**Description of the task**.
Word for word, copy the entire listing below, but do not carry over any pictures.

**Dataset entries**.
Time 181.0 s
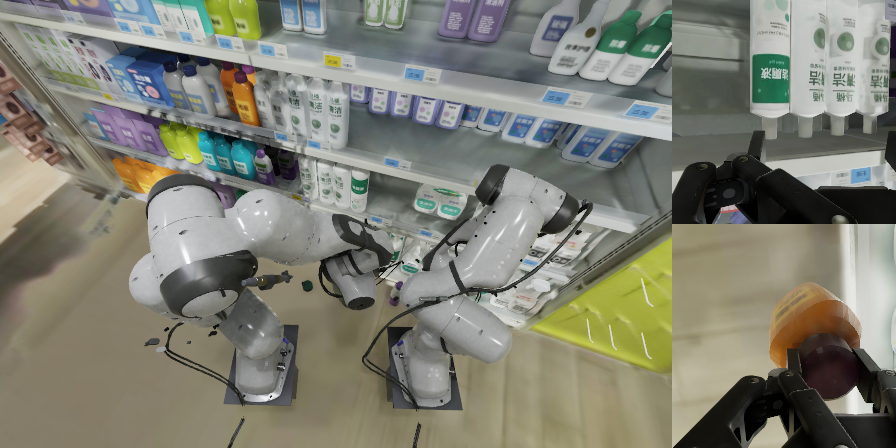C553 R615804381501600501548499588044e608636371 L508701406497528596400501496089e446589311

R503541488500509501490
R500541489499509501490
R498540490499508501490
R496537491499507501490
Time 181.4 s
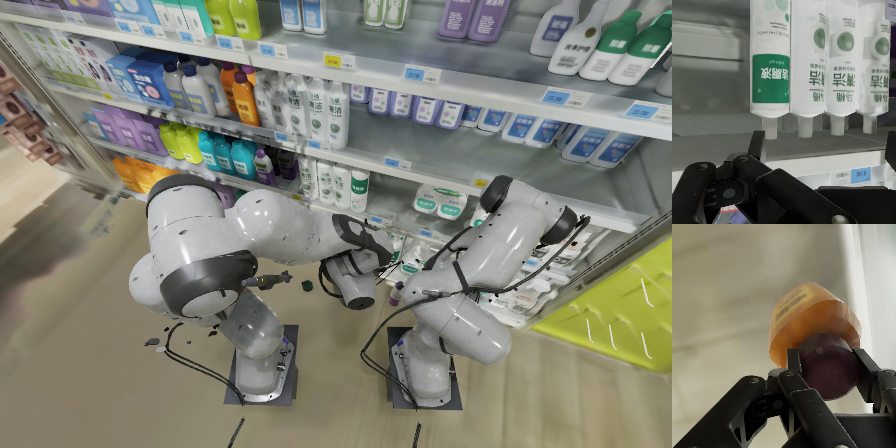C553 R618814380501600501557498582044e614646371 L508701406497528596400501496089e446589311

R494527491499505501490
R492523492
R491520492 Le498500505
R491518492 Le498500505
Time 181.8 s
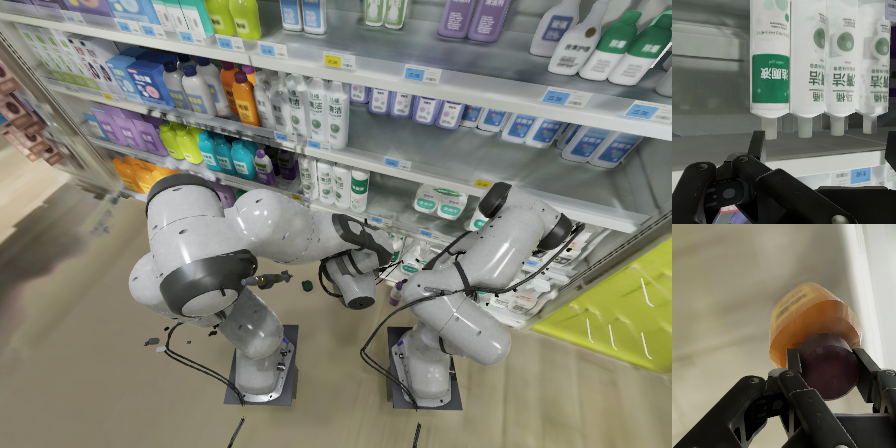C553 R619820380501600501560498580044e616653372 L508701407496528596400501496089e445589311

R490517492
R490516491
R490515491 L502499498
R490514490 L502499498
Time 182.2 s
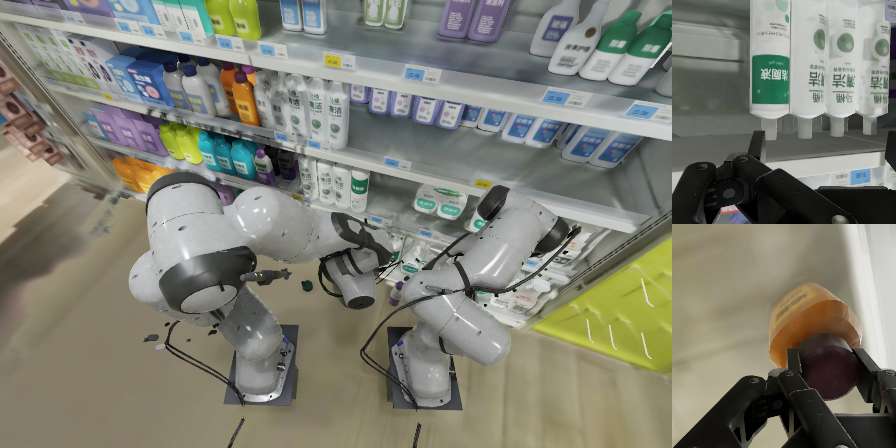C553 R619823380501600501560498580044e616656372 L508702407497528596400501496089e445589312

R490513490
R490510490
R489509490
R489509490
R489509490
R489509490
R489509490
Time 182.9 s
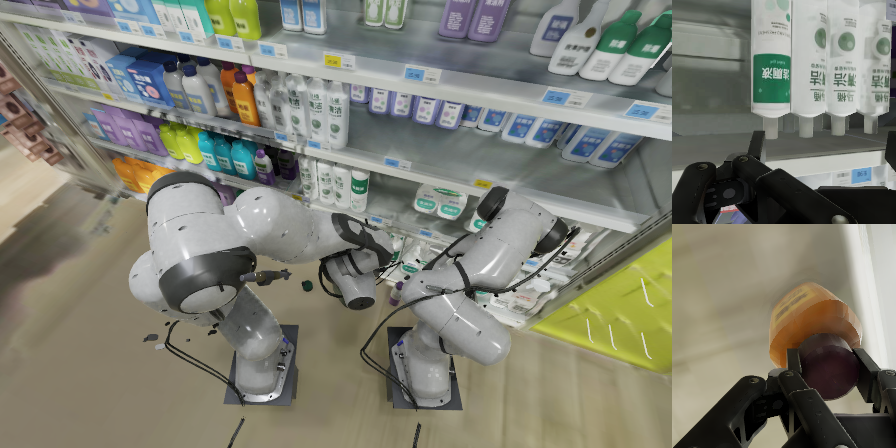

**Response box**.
Time 181.0 s
C553 R615804381501600501548499588044e608636371 L508701406497528596400501496089e446589311

R503541488500509501490
R500541489499509501490
R498540490499508501490
R496537491499507501490
Time 181.4 s
C553 R618814380501600501557498582044e614646371 L508701406497528596400501496089e446589311

R494527491499505501490
R492523492
R491520492 Le498500505
R491518492 Le498500505
Time 181.8 s
C553 R619820380501600501560498580044e616653372 L508701407496528596400501496089e445589311

R490517492
R490516491
R490515491 L502499498
R490514490 L502499498
Time 182.2 s
C553 R619823380501600501560498580044e616656372 L508702407497528596400501496089e445589312

R490513490
R490510490
R489509490
R489509490
R489509490
R489509490
R489509490
Time 182.9 s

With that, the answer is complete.